More about the study
The new VA-funded study uses data from multiple years before and after VISN 17 implemented its PPI deprescribing program for most veterans living in Texas, and parts of New Mexico and Oklahoma.
It was led by a multi-institutional team that includes investigators from University of Michigan and the VA Center for Clinical Management Research (CCMR) in Ann Arbor; the University of Pennsylvania and the VA Center for Health Equity Research and Promotion (CHERP) in Philadelphia; and the Yale School of Medicine and VA Center for Pain Research, Informatics, Multi-morbidities, and Education (PRIME).
“This intervention worked so well because it was involuntary to some degree — refills could no longer be on autopilot for patients without a clear indication for the medication,” says Jacob Kurlander, M.D., M.S., first author of the study and a gastroenterologist at Michigan Medicine, U-M’s academic medical center, and the Lieutenant Colonel Charles S. Kettles VA Ann Arbor Medical Center. “At the same time, what we saw is that is that patients who benefit from PPIs for bleeding prevention — which is sometimes overlooked by doctors — got swept up in this effort, too.”

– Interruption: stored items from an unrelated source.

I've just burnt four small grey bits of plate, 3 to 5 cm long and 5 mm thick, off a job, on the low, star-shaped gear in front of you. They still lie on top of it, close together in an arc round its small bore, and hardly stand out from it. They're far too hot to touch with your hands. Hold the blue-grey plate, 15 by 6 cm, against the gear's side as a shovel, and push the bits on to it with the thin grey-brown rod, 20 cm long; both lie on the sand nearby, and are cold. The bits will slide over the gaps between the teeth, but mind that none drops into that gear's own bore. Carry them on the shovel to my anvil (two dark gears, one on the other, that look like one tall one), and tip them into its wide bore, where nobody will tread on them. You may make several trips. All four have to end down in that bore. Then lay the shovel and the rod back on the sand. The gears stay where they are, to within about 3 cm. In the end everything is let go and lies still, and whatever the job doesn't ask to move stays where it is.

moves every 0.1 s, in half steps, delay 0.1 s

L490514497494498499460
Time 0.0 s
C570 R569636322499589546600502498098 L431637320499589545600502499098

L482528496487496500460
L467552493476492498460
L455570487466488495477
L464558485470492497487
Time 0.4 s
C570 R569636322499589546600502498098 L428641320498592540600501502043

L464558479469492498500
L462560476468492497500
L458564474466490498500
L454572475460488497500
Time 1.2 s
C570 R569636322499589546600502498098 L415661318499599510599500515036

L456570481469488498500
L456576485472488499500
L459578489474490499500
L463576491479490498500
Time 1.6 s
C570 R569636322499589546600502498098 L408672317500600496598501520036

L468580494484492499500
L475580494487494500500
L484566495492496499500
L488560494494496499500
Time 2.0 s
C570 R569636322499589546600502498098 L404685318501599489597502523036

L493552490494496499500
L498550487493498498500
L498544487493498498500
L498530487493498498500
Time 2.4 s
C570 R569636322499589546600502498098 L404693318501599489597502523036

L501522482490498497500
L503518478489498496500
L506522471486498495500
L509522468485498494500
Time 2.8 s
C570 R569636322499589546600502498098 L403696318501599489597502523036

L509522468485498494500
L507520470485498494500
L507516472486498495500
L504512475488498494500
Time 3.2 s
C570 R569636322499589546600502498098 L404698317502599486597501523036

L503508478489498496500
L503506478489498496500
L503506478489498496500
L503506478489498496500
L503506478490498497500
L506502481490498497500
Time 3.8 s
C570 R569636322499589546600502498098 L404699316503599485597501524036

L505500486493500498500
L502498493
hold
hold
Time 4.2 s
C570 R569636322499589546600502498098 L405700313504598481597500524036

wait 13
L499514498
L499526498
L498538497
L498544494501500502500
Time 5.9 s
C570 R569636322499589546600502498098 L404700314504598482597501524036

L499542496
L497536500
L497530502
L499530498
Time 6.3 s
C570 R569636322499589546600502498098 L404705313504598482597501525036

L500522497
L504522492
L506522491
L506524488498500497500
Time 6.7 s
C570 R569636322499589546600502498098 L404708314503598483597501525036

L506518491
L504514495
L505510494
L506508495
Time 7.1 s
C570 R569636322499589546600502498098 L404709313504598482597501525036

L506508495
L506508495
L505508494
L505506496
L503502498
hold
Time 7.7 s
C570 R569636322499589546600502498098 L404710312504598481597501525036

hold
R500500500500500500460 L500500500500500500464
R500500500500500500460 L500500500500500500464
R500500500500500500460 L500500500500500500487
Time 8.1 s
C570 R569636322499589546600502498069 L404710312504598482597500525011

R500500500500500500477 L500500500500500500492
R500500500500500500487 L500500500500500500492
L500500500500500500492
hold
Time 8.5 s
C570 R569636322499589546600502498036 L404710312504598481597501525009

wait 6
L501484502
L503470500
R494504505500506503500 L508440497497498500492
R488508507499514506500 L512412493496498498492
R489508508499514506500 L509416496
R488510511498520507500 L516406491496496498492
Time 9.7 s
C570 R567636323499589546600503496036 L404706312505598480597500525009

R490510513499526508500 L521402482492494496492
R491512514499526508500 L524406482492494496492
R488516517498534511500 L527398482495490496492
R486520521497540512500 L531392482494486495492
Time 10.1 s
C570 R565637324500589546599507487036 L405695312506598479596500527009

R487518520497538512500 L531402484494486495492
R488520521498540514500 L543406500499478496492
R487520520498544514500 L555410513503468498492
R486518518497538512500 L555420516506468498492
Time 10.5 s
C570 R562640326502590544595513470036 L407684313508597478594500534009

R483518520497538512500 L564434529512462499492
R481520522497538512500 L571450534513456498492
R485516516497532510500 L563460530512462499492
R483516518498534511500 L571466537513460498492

This signals that deprescribing efforts need to take even more care to ensure providers don’t allow a patient who has a need for the drug to inadvertently go off it, Kurlander said.
“Our findings also suggest that PPIs may not be as harmful as some have feared,” he adds.
Before the VISN 17 program started, about 26% of veterans across the country who got their primary care from a VA provider were prescribed a PPI in a six-month period.
By the end of the study period in 2019, only about 15% of veterans in VISN 17 had a PPI prescription, compared with about 22% of those in the other regions.
This means PPI prescribing dropped by 30% within VISN 17, and that there was more than a 7% absolute reduction in PPI use between VISN 17 and other regions by the end of the study period.
The researchers even connected veterans’ VA records with their Medicare data in case they received care outside the VA, and also used information from death certificates to look for causes of cardiovascular-related death. There were no differences between VISN 17 and the other regions.
Kurlander is a member of the VA Center for Clinical Management Research, which is directed by co-senior author Sameer Saini, M.D., M.S. Both are members of the U-M Institute for Healthcare Policy and Innovation, and faculty members in the Division of Gastroenterology at the U-M Medical School’s Department of Internal Medicine.
In addition to Kurlander and Saini, the study’s authors are co-senior author Yu-Xiao Yang, M.D., M.S.C.E., of the University of Pennsylvania and the VA CHERP in Philadelphia; VA CCMR researchers Hyungjin Myra Kim, Sc.D., Darcy Saffar, Aimee Myers, Robert Holleman, Yuqing Gao, Jane Forman and Sarah L Krein, Ph.D. as well as Loren Laine, M.D., of the Yale School of Medicine and VA Connecticut; Christopher B Roberts, of CHERP, Michelle Shank, who was the pharmacy executive of VISN 17 during the time covered by the study, Richard Nelson, Ph.D. of the University of Utah and Salt Lake City VA Center for Informatics, Decision Enhancement, & Analytics Sciences (IDEAS); and Christian Helfrich, Ph.D. of the Seattle-Denver Center of Innovation for Veteran-Centered and Value-Driven Care.
The study was funded by the Department of Veterans Affairs Health Services Research and Development Service (HX002693-01). Kurlander’s work is also funded by the National Institute of Diabetes and Digestive and Kidney Diseases, part of the National Institutes of Health (DK118179).